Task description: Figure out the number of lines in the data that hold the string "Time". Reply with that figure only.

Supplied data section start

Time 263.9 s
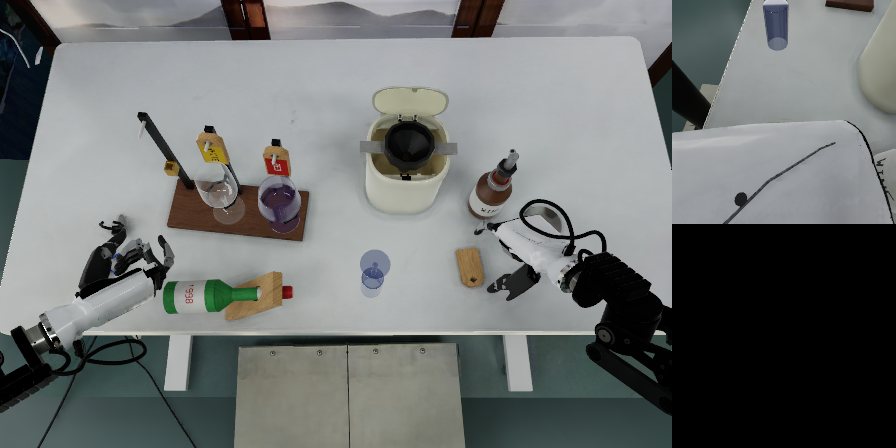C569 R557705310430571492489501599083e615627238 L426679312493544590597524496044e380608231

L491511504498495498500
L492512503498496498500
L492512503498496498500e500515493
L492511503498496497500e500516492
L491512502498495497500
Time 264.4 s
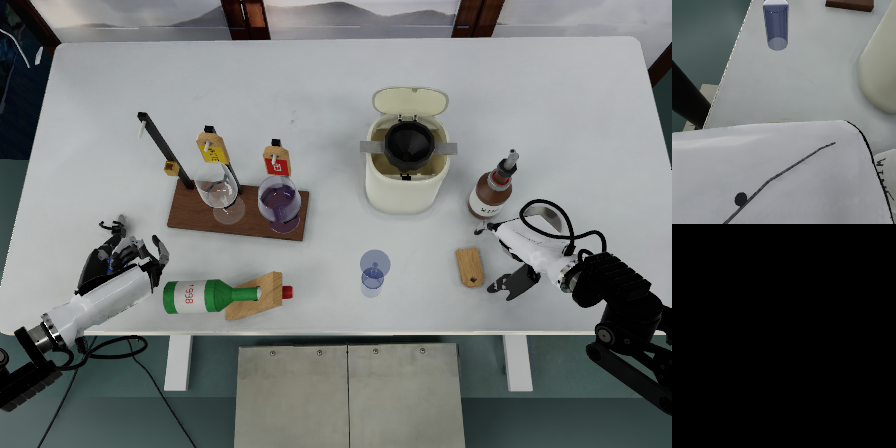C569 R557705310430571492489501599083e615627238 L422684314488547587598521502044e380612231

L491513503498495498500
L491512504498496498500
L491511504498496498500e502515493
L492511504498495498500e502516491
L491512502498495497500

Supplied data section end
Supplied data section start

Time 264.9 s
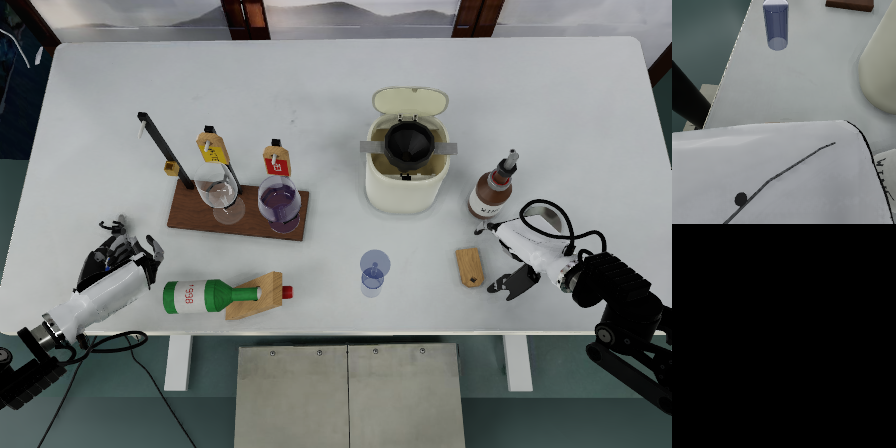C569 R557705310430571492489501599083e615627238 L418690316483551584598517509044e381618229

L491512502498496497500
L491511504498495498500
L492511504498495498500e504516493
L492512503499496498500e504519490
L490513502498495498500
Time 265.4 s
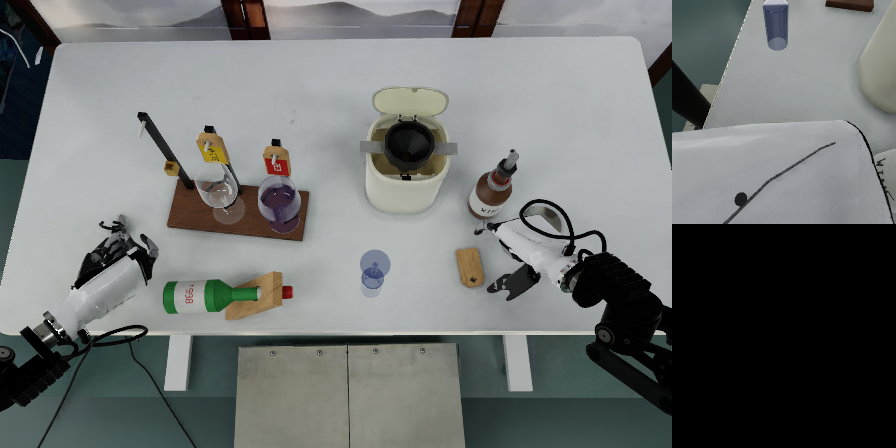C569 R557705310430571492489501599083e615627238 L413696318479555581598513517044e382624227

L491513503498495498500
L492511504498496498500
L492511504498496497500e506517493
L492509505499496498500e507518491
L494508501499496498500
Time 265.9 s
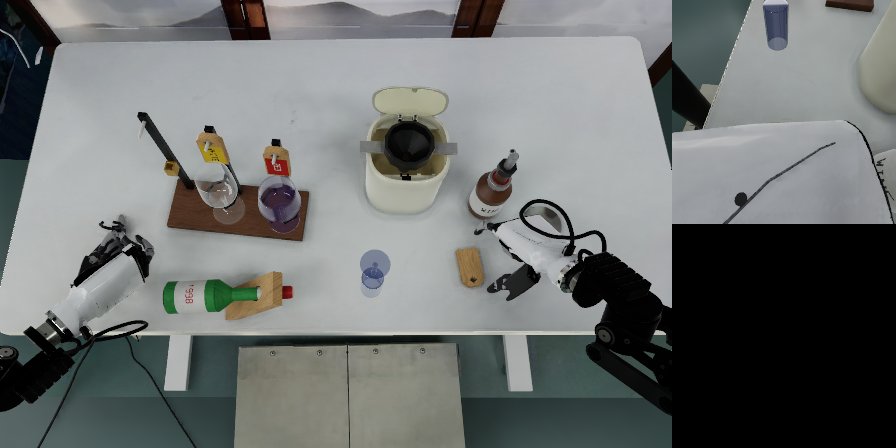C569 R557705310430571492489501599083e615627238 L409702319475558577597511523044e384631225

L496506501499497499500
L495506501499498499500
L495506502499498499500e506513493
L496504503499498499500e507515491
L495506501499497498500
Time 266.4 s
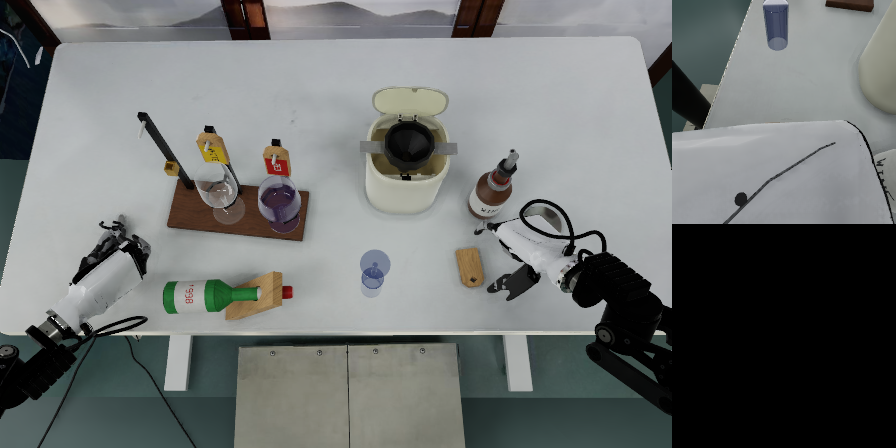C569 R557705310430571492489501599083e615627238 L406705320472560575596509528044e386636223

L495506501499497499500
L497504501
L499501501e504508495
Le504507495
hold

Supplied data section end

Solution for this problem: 6